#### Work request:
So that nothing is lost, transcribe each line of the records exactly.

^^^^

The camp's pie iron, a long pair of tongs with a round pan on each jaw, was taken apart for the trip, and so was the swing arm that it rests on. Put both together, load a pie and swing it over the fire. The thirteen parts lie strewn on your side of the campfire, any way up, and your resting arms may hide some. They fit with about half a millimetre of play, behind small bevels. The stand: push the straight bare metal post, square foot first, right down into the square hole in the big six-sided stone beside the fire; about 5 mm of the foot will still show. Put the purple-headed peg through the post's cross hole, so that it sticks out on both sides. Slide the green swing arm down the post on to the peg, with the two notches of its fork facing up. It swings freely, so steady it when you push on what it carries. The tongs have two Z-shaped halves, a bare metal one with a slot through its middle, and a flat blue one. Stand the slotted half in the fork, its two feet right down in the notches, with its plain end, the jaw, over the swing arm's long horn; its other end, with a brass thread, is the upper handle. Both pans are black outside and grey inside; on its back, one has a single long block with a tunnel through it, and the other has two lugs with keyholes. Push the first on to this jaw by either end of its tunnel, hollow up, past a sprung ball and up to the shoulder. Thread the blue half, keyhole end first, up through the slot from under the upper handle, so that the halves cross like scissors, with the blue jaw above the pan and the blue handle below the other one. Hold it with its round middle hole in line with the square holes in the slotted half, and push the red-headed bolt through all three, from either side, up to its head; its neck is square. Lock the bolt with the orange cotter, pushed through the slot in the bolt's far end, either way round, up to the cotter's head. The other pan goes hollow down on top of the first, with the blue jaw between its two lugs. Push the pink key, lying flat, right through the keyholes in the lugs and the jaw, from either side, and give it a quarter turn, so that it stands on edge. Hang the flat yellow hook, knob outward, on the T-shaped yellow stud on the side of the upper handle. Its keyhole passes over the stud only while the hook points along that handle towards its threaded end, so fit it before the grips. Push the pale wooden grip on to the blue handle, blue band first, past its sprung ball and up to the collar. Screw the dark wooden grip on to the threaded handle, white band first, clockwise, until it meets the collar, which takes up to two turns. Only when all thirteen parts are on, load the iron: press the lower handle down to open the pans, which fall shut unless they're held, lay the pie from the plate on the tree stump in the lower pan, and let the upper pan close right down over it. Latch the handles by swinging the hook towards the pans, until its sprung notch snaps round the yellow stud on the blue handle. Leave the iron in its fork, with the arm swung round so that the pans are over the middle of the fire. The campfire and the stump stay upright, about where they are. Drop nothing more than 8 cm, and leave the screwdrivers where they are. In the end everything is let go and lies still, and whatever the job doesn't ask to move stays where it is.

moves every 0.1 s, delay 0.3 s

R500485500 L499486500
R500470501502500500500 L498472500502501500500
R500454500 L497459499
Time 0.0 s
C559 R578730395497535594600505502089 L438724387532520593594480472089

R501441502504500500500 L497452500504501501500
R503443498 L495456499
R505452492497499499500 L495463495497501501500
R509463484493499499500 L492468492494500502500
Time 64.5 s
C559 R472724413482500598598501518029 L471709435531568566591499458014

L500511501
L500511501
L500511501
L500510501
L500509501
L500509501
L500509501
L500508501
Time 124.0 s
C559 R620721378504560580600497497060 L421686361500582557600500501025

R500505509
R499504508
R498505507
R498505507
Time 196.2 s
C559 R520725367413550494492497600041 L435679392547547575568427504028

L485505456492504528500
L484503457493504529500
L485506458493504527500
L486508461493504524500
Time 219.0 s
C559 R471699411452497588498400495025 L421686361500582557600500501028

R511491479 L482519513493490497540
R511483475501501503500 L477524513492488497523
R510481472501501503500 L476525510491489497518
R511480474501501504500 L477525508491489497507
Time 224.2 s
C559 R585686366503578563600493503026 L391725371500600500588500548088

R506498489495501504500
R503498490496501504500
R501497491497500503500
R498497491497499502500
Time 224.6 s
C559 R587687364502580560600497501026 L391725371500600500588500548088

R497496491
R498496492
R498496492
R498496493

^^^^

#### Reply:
The camp's pie iron, a long pair of tongs with a round pan on each jaw, was taken apart for the trip, and so was the swing arm that it rests on. Put both together, load a pie and swing it over the fire. The thirteen parts lie strewn on your side of the campfire, any way up, and your resting arms may hide some. They fit with about half a millimetre of play, behind small bevels. The stand: push the straight bare metal post, square foot first, right down into the square hole in the big six-sided stone beside the fire; about 5 mm of the foot will still show. Put the purple-headed peg through the post's cross hole, so that it sticks out on both sides. Slide the green swing arm down the post on to the peg, with the two notches of its fork facing up. It swings freely, so steady it when you push on what it carries. The tongs have two Z-shaped halves, a bare metal one with a slot through its middle, and a flat blue one. Stand the slotted half in the fork, its two feet right down in the notches, with its plain end, the jaw, over the swing arm's long horn; its other end, with a brass thread, is the upper handle. Both pans are black outside and grey inside; on its back, one has a single long block with a tunnel through it, and the other has two lugs with keyholes. Push the first on to this jaw by either end of its tunnel, hollow up, past a sprung ball and up to the shoulder. Thread the blue half, keyhole end first, up through the slot from under the upper handle, so that the halves cross like scissors, with the blue jaw above the pan and the blue handle below the other one. Hold it with its round middle hole in line with the square holes in the slotted half, and push the red-headed bolt through all three, from either side, up to its head; its neck is square. Lock the bolt with the orange cotter, pushed through the slot in the bolt's far end, either way round, up to the cotter's head. The other pan goes hollow down on top of the first, with the blue jaw between its two lugs. Push the pink key, lying flat, right through the keyholes in the lugs and the jaw, from either side, and give it a quarter turn, so that it stands on edge. Hang the flat yellow hook, knob outward, on the T-shaped yellow stud on the side of the upper handle. Its keyhole passes over the stud only while the hook points along that handle towards its threaded end, so fit it before the grips. Push the pale wooden grip on to the blue handle, blue band first, past its sprung ball and up to the collar. Screw the dark wooden grip on to the threaded handle, white band first, clockwise, until it meets the collar, which takes up to two turns. Only when all thirteen parts are on, load the iron: press the lower handle down to open the pans, which fall shut unless they're held, lay the pie from the plate on the tree stump in the lower pan, and let the upper pan close right down over it. Latch the handles by swinging the hook towards the pans, until its sprung notch snaps round the yellow stud on the blue handle. Leave the iron in its fork, with the arm swung round so that the pans are over the middle of the fire. The campfire and the stump stay upright, about where they are. Drop nothing more than 8 cm, and leave the screwdrivers where they are. In the end everything is let go and lies still, and whatever the job doesn't ask to move stays where it is.

moves every 0.1 s, delay 0.3 s

R500485500 L499486500
R500470501502500500500 L498472500502501500500
R500454500 L497459499
Time 0.0 s
C559 R578730395497535594600505502089 L438724387532520593594480472089

R501441502504500500500 L497452500504501501500
R503443498 L495456499
R505452492497499499500 L495463495497501501500
R509463484493499499500 L492468492494500502500
Time 64.5 s
C559 R472724413482500598598501518029 L471709435531568566591499458014

L500511501
L500511501
L500511501
L500510501
L500509501
L500509501
L500509501
L500508501
Time 124.0 s
C559 R620721378504560580600497497060 L421686361500582557600500501025

R500505509
R499504508
R498505507
R498505507
Time 196.2 s
C559 R520725367413550494492497600041 L435679392547547575568427504028

L485505456492504528500
L484503457493504529500
L485506458493504527500
L486508461493504524500
Time 219.0 s
C559 R471699411452497588498400495025 L421686361500582557600500501028

R511491479 L482519513493490497540
R511483475501501503500 L477524513492488497523
R510481472501501503500 L476525510491489497518
R511480474501501504500 L477525508491489497507
Time 224.2 s
C559 R585686366503578563600493503026 L391725371500600500588500548088

R506498489495501504500
R503498490496501504500
R501497491497500503500
R498497491497499502500
Time 224.6 s
C559 R587687364502580560600497501026 L391725371500600500588500548088

R497496491
R498496492
R498496492
R498496493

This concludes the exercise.